In reference to "X-Box Invades the Bedroom" (by Suzy Hansen, Jan. 19): I thought, surely some other woman out there read that article and was disgusted enough to take the time to write in and describe their feelings in a more thoughtful and articulate way than I could. Alas to the women in Charlotte.
To make the record nice and clear, I don't agree with the content of the article, which is the basis for my dismay. I could point out that it is simply another way of making women look selfish and cold, unwilling to understand a hobby that differs from their own tastes. That it's simply another way to separate men from women, to show that the two individual points of view could never coincide and get along. Then it has an added undertone — Fie on the poor male who does not agree that the women's point of view is superior, who cannot agree that sitting and watching five hours of "must-see TV" is undoubtedly better than playing a video game, because that's what the woman wants to do. "[Watching TV] It's like reading a book," one of the women in the article says, and I'm going to avoid going further into that sentence because I don't need an ulcer at my age. What I am going to point out is that I am a woman in a relationship with a man who adores video games and spends many freetime hours playing them, and I could not be happier.
—Alisa Arruda, Charlotte
Still Left Behind
Perhaps a better title for this piece ("The People Left Behind," by Nate Blakeslee, Jan. 19) would be "The People Still Being Left Behind." We all know who "the people" refers to largely: blacks. To some lesser extent it also refers to other minorities. The indelible mark left on blacks by slavery cannot be disputed. When slavery ended, blacks found themselves with no economic opportunity, much like today. Ironically, many returned to their former masters for work. Eventually blacks started organizing and demanding equal treatment protection of the Constitution but it would be decades for anything to materialize. When it did, the progress was only de jure. De facto discrimination still marginalizes blacks at every turn.
The more blacks agitated the status quo, the more it became evident something had to be done to contain their so-called aggression besides the outright violence of lynching and police brutality. Enter crack cocaine. After the CIA had infested black neighborhoods with it, they had the reason they needed to ramp up black incarceration. How can blacks complain when they are locked up, unable to vote, unable to protest and unable to reproduce? The US imprisons a quarter of the world's inmates — mostly black and mostly for trivial drug offenses. Maybe this is what Bush is referring to when he talks about spreading democracy and opportunity for all people. Human Rights Watch was right to publicly condemn the abysmal US record on human rights.
—George Thompson, Charlotte
The Drug War and Prohibition
In reference to Robert Sharpe's letter, "Drug War Worse Than Drugs" (Jan. 26), I'd like to add that if tough-on-drugs policies worked, the quixotic goal of a drug free America would have been reached a long time ago. And if liberal marijuana laws created more drug use, the Netherlands would have much higher drug usage rates than the US. It does not. In fact, the Dutch use marijuana and other recreational drugs at much lower rates than Americans do. See http://www.drugwarfacts.org/thenethe.htm.

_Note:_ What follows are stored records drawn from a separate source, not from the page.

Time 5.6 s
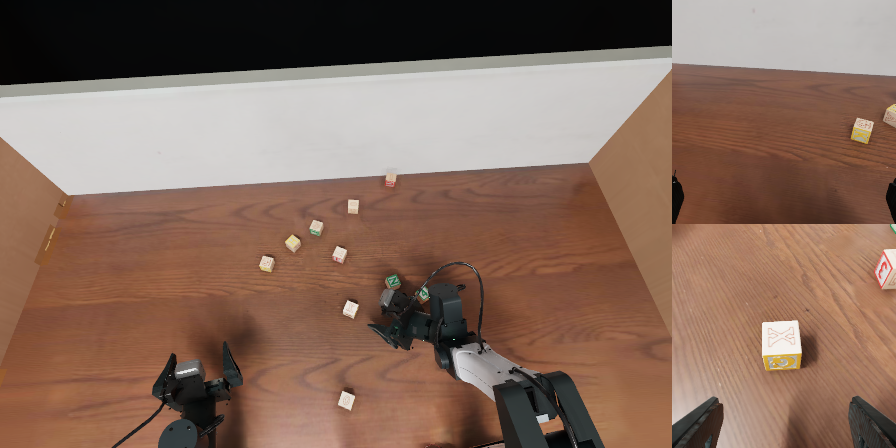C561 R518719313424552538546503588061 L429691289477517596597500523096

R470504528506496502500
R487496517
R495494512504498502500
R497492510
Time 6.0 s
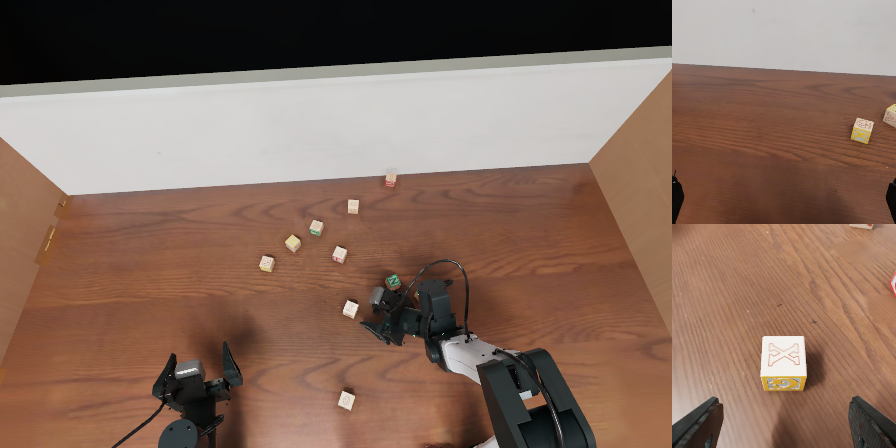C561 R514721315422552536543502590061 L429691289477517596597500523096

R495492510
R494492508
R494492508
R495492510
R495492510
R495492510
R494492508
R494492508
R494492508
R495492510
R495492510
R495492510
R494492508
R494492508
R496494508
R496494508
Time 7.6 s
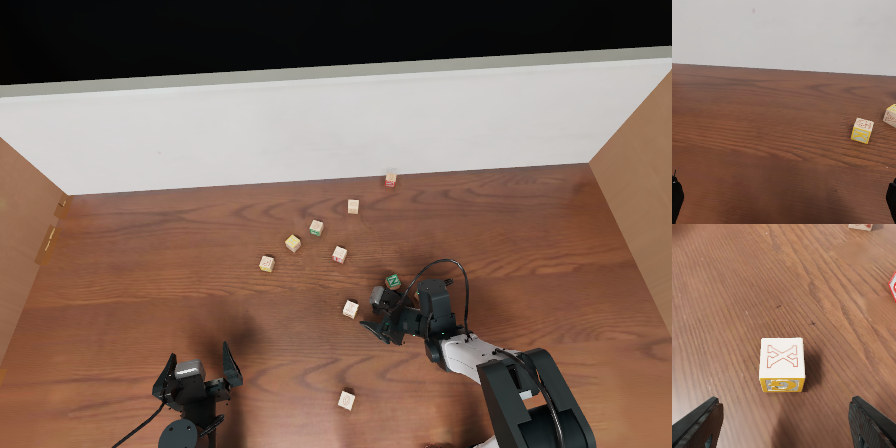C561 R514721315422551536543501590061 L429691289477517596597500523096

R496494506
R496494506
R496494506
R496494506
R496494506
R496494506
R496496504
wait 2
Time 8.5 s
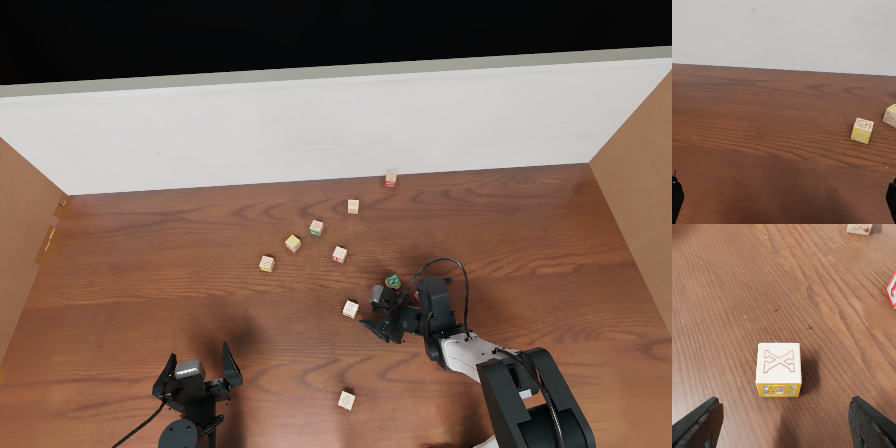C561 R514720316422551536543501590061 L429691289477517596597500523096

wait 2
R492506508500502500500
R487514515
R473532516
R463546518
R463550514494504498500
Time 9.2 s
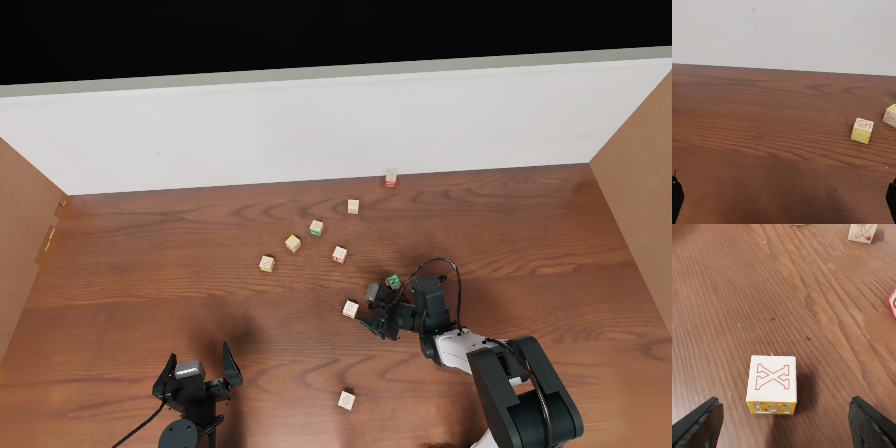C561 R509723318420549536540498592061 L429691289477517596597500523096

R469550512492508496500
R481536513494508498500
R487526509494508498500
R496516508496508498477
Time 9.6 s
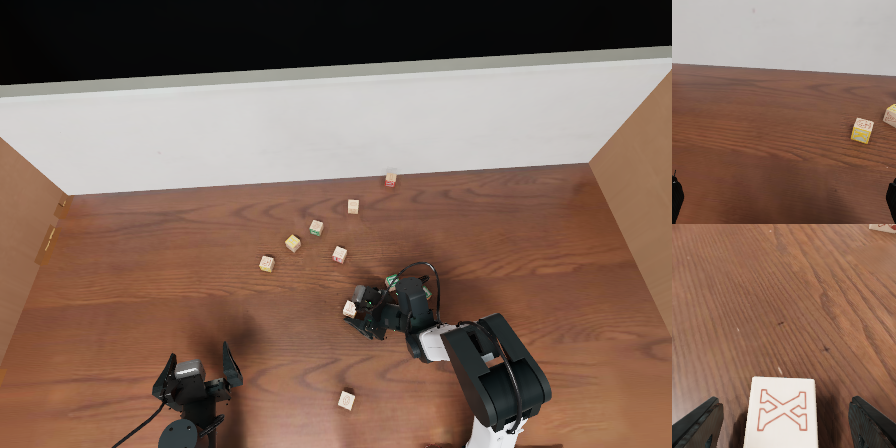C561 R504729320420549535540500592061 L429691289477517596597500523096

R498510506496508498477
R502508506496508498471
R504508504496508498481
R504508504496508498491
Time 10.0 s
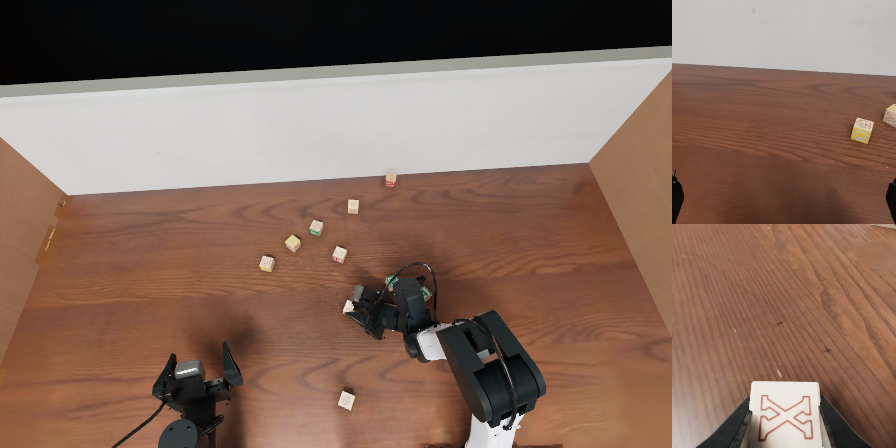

Beyond just the use of marijuana as medicine, why do so many of our politicians want to keep criminalizing a natural herb that has never been documented to kill a single person? Why do apparently intelligent people want to arrest and jail other people who use or sell an easy-to-grow weed?
To understand, study the history of US alcohol prohibition. The gangster Al Capone made most of his illegal money from alcohol prohibition. Capone often bragged that he "owned" the city of Chicago and indeed, he had most of the politicians and police who ran the city on his payroll. Al Capone was a successful businessman and it's not unreasonable to suspect that the drug cartels of today are following his business model.
It's also not unreasonable to suspect that the drug cartels may have many high-level politicians and police officials on their payroll. Obviously, those politicians would advocate the continuation of drug prohibition, which is making the drug cartels so fabulously wealthy.
I'm not saying that any specific so-called "drug warrior" is on the payroll of the cartels — I'm just a little suspicious of the motives of all of the drug-war cheerleaders.
—Kirk Muse, Mesa, AZ
I just moved to Charlotte six months ago so I was thrilled to see that you are printing Hollis Gillespie's columns. She is outrageous, but I loved her when I was in Atlanta and read Creative Loafing there, and now I can feel like I'm back home for awhile each week.